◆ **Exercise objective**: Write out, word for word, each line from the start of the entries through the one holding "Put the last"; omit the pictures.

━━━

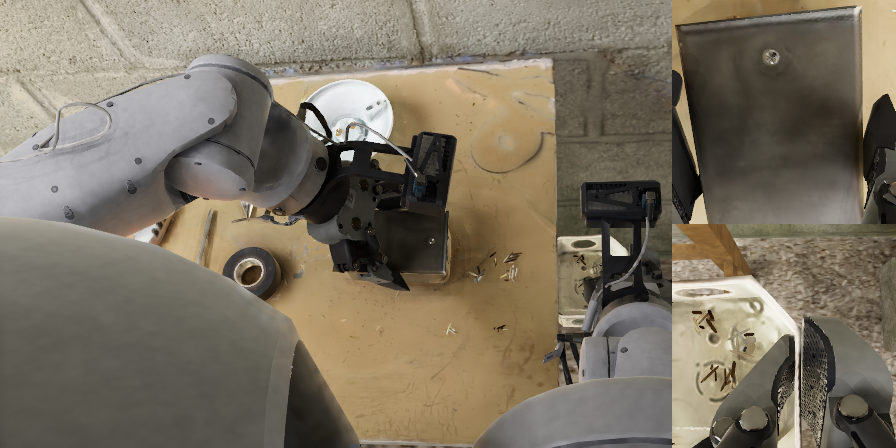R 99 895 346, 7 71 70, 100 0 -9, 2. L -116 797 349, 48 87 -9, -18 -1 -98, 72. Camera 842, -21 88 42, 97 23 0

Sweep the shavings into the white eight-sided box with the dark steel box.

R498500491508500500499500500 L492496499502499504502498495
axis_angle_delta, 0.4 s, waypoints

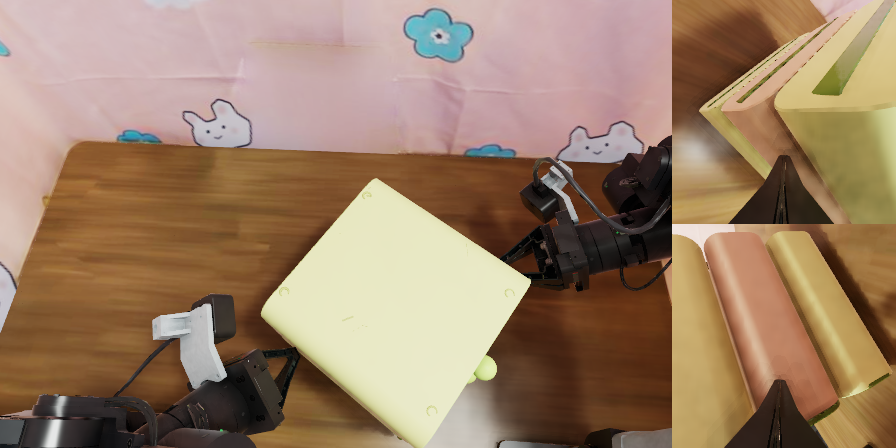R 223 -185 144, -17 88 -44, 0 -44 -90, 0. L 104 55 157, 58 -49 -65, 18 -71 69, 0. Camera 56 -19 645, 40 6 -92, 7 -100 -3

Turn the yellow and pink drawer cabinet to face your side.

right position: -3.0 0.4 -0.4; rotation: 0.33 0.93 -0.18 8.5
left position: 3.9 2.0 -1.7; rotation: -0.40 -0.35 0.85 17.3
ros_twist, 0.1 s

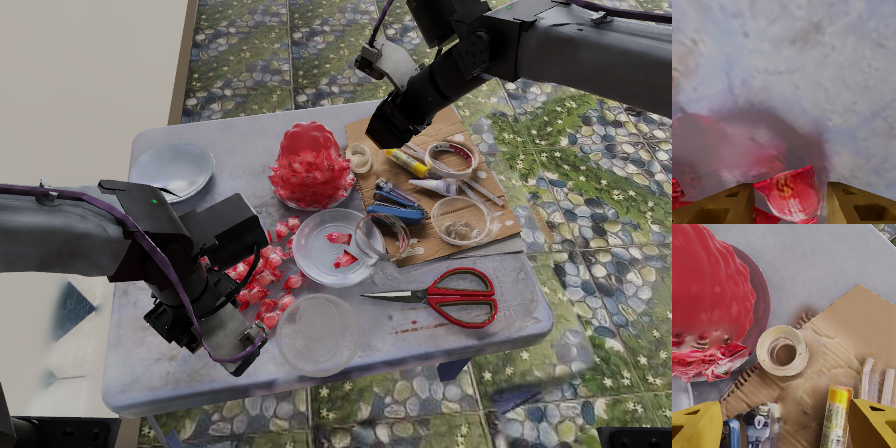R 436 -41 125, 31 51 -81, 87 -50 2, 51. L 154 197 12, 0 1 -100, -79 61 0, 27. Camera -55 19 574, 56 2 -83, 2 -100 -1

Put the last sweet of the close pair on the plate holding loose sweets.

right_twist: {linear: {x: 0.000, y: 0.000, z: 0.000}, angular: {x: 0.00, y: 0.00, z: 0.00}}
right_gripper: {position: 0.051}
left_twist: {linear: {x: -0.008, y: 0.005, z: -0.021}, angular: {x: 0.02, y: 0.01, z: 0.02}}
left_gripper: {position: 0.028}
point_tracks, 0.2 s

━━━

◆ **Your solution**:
R 99 895 346, 7 71 70, 100 0 -9, 2. L -116 797 349, 48 87 -9, -18 -1 -98, 72. Camera 842, -21 88 42, 97 23 0

Sweep the shavings into the white eight-sided box with the dark steel box.

R498500491508500500499500500 L492496499502499504502498495
axis_angle_delta, 0.4 s, waypoints

R 223 -185 144, -17 88 -44, 0 -44 -90, 0. L 104 55 157, 58 -49 -65, 18 -71 69, 0. Camera 56 -19 645, 40 6 -92, 7 -100 -3

Turn the yellow and pink drawer cabinet to face your side.

right position: -3.0 0.4 -0.4; rotation: 0.33 0.93 -0.18 8.5
left position: 3.9 2.0 -1.7; rotation: -0.40 -0.35 0.85 17.3
ros_twist, 0.1 s

R 436 -41 125, 31 51 -81, 87 -50 2, 51. L 154 197 12, 0 1 -100, -79 61 0, 27. Camera -55 19 574, 56 2 -83, 2 -100 -1

Put the last sweet of the close pair on the plate holding loose sweets.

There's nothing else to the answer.